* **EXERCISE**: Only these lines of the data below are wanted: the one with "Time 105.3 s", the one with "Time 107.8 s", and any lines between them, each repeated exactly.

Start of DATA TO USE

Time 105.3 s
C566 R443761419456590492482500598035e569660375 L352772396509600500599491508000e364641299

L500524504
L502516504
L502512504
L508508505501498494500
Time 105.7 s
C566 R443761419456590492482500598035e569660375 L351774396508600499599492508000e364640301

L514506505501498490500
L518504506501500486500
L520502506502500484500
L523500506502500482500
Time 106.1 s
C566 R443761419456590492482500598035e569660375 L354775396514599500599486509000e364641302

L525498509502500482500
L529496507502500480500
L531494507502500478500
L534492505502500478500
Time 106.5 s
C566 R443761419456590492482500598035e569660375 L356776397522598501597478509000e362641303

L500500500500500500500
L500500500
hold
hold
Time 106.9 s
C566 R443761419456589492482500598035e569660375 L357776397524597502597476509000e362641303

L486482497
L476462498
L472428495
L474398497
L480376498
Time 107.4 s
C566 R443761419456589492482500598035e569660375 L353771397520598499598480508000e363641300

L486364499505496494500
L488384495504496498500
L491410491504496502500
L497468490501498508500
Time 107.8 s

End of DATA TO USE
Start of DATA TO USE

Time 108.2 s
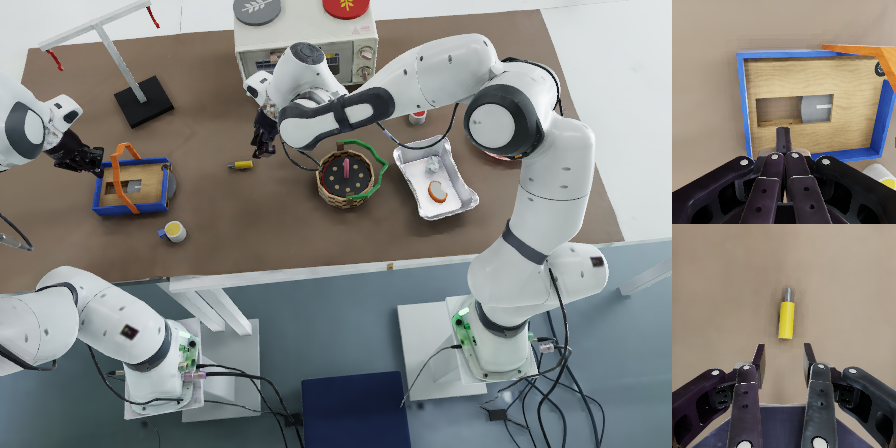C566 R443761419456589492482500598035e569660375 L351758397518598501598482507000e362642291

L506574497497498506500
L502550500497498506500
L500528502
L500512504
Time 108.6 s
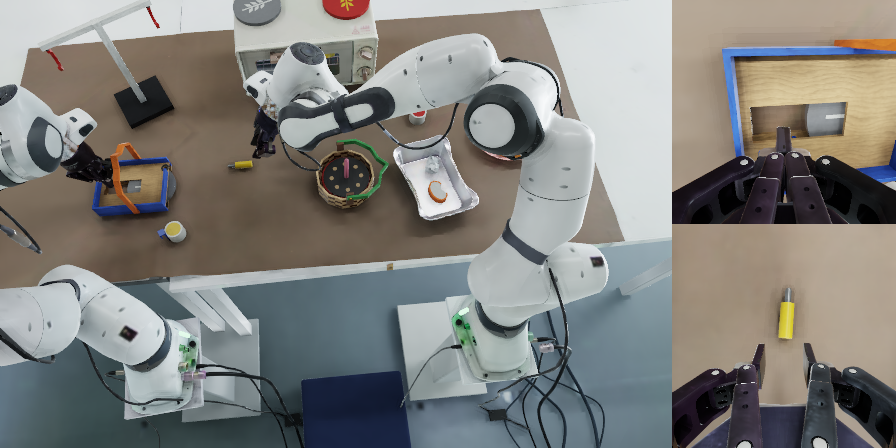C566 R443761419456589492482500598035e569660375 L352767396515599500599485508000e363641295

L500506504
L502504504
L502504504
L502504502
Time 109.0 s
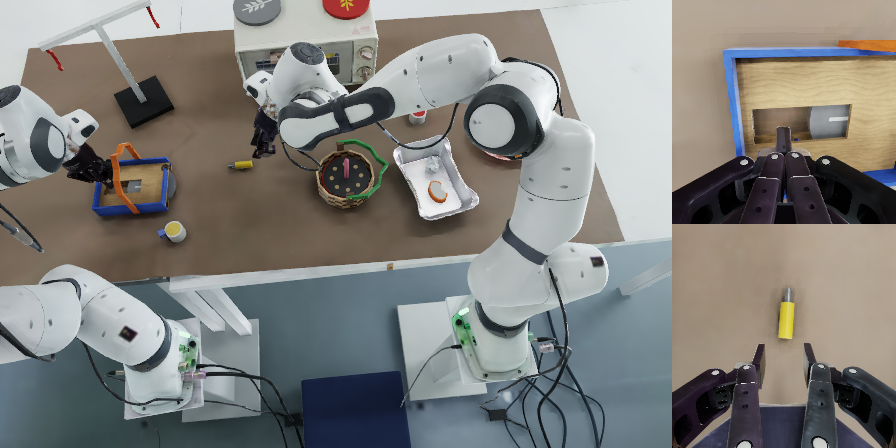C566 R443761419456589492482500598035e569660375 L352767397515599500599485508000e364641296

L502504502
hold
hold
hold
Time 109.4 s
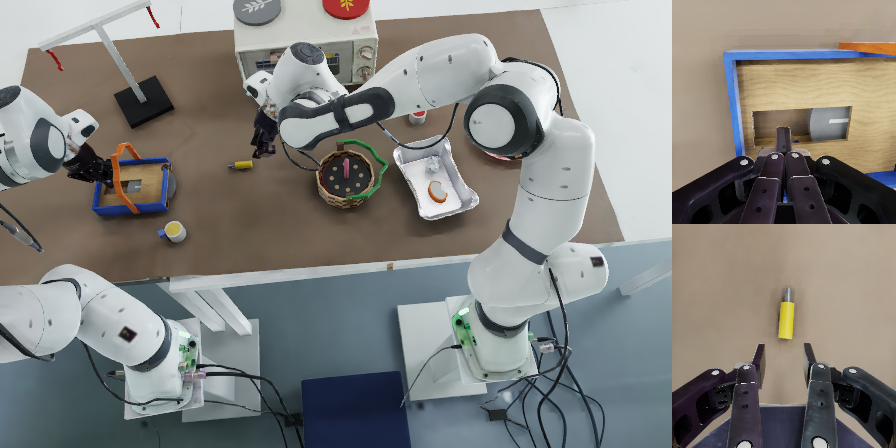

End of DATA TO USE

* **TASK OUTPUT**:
Time 105.3 s
C566 R443761419456590492482500598035e569660375 L352772396509600500599491508000e364641299

L500524504
L502516504
L502512504
L508508505501498494500
Time 105.7 s
C566 R443761419456590492482500598035e569660375 L351774396508600499599492508000e364640301

L514506505501498490500
L518504506501500486500
L520502506502500484500
L523500506502500482500
Time 106.1 s
C566 R443761419456590492482500598035e569660375 L354775396514599500599486509000e364641302

L525498509502500482500
L529496507502500480500
L531494507502500478500
L534492505502500478500
Time 106.5 s
C566 R443761419456590492482500598035e569660375 L356776397522598501597478509000e362641303

L500500500500500500500
L500500500
hold
hold
Time 106.9 s
C566 R443761419456589492482500598035e569660375 L357776397524597502597476509000e362641303

L486482497
L476462498
L472428495
L474398497
L480376498
Time 107.4 s
C566 R443761419456589492482500598035e569660375 L353771397520598499598480508000e363641300

L486364499505496494500
L488384495504496498500
L491410491504496502500
L497468490501498508500
Time 107.8 s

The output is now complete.